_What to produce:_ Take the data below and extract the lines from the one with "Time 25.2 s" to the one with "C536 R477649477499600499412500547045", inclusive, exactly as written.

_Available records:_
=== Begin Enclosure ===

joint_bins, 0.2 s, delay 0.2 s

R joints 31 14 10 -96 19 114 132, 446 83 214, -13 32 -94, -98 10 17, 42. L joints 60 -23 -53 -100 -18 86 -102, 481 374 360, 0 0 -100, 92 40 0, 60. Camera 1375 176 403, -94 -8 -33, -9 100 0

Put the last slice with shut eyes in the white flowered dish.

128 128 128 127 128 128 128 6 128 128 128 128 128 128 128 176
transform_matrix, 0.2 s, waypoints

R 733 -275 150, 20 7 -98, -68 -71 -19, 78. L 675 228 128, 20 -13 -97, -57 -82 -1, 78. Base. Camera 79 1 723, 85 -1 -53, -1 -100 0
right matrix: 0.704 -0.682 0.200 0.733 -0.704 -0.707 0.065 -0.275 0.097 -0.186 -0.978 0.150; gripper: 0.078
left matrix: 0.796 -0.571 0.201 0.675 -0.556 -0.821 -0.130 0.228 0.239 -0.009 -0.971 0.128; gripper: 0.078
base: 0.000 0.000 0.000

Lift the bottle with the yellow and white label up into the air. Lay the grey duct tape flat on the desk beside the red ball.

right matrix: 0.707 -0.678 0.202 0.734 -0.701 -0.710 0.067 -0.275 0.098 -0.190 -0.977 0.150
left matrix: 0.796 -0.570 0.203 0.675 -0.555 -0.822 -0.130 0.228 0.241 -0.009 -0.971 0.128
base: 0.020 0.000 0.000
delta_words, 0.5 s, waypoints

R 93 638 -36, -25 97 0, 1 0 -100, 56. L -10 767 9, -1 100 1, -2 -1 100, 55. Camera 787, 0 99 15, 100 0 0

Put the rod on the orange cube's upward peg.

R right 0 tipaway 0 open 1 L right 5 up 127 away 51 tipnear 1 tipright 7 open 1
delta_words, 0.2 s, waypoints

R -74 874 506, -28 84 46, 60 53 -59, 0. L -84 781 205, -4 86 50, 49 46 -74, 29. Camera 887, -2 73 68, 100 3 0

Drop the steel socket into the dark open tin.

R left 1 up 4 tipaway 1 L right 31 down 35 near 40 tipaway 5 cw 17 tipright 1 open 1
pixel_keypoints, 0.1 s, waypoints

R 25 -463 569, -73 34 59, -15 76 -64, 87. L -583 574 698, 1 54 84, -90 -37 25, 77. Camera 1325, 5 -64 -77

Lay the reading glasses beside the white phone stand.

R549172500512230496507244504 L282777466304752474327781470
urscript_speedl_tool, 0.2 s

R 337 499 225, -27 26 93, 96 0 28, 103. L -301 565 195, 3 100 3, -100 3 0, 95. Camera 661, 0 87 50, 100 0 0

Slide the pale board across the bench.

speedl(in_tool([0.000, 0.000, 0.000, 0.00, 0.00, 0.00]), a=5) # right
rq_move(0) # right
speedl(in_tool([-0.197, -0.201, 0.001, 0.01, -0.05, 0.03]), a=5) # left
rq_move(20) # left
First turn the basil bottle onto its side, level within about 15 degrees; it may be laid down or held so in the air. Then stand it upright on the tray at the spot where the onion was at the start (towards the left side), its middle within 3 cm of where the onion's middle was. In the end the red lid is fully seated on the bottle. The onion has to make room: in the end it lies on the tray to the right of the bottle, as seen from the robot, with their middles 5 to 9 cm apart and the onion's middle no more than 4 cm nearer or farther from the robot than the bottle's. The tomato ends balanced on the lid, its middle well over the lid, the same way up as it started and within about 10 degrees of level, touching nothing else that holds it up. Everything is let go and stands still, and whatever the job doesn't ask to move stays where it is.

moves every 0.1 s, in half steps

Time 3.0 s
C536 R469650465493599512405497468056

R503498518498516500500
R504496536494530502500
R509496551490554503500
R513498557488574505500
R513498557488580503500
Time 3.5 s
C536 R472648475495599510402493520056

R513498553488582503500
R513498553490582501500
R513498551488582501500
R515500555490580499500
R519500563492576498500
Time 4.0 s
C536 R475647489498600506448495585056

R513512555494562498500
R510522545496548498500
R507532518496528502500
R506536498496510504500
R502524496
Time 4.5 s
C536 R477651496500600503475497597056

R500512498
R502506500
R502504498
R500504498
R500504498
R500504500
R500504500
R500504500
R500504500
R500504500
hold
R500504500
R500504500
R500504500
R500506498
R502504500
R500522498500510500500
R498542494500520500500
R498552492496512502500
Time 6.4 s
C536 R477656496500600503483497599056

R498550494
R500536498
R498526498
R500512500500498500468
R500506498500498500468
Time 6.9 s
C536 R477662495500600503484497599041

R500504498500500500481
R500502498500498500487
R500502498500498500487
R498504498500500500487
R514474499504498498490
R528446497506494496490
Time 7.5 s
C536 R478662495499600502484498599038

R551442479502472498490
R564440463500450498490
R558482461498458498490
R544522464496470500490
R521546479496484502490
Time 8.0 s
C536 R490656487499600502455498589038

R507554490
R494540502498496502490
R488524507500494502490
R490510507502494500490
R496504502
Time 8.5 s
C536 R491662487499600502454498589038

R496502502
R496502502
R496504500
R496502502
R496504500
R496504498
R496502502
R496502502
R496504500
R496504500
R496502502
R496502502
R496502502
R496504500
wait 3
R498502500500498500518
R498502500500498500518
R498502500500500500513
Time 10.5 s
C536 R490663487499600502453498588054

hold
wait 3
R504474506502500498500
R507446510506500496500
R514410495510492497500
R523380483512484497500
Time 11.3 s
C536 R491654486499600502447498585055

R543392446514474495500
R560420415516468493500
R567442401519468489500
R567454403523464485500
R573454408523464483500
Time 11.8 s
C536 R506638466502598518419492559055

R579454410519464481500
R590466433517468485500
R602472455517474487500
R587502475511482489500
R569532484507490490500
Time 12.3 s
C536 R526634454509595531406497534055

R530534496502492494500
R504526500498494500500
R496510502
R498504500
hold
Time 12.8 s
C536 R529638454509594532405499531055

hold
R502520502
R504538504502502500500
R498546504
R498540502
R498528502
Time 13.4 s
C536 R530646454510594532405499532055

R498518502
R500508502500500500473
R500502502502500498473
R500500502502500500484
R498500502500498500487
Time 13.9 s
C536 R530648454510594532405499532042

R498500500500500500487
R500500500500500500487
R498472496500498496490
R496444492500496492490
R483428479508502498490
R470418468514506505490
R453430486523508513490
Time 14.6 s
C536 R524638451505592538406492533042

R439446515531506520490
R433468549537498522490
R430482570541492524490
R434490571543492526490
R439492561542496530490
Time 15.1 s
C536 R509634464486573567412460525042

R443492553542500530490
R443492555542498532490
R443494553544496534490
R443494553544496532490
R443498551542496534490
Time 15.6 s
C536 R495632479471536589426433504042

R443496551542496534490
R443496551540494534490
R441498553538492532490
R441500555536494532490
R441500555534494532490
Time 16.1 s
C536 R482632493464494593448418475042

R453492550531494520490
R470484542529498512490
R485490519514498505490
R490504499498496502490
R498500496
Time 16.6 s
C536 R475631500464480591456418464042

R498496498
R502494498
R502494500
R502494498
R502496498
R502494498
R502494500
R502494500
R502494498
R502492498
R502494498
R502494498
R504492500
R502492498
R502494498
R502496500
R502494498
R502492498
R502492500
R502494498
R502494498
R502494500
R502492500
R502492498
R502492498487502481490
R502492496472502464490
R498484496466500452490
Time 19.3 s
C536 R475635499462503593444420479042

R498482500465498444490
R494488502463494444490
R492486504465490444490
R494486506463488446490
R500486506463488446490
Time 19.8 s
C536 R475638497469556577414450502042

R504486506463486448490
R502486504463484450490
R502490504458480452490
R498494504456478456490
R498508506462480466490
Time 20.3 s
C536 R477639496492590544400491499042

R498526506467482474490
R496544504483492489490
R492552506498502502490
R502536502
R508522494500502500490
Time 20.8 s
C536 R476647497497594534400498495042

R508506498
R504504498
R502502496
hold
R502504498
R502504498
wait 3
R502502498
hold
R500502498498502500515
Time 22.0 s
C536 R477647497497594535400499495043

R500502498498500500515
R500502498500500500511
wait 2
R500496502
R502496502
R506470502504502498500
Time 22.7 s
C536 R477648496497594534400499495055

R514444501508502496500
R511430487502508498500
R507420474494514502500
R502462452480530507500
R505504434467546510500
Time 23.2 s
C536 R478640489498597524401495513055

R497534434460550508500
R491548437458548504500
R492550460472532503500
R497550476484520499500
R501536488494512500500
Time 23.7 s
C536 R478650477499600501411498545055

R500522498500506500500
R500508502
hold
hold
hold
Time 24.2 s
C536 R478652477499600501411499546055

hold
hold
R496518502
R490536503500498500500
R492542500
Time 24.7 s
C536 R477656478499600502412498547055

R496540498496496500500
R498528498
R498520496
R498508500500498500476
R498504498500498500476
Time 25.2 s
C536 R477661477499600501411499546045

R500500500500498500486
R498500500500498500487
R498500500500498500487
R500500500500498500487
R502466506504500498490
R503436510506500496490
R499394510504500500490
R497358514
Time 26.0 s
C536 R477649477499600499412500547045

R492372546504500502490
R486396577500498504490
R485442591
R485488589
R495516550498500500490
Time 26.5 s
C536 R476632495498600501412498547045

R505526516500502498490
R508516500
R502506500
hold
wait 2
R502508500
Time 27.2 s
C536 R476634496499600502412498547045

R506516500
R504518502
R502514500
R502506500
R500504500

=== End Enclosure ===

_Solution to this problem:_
Time 25.2 s
C536 R477661477499600501411499546045

R500500500500498500486
R498500500500498500487
R498500500500498500487
R500500500500498500487
R502466506504500498490
R503436510506500496490
R499394510504500500490
R497358514
Time 26.0 s
C536 R477649477499600499412500547045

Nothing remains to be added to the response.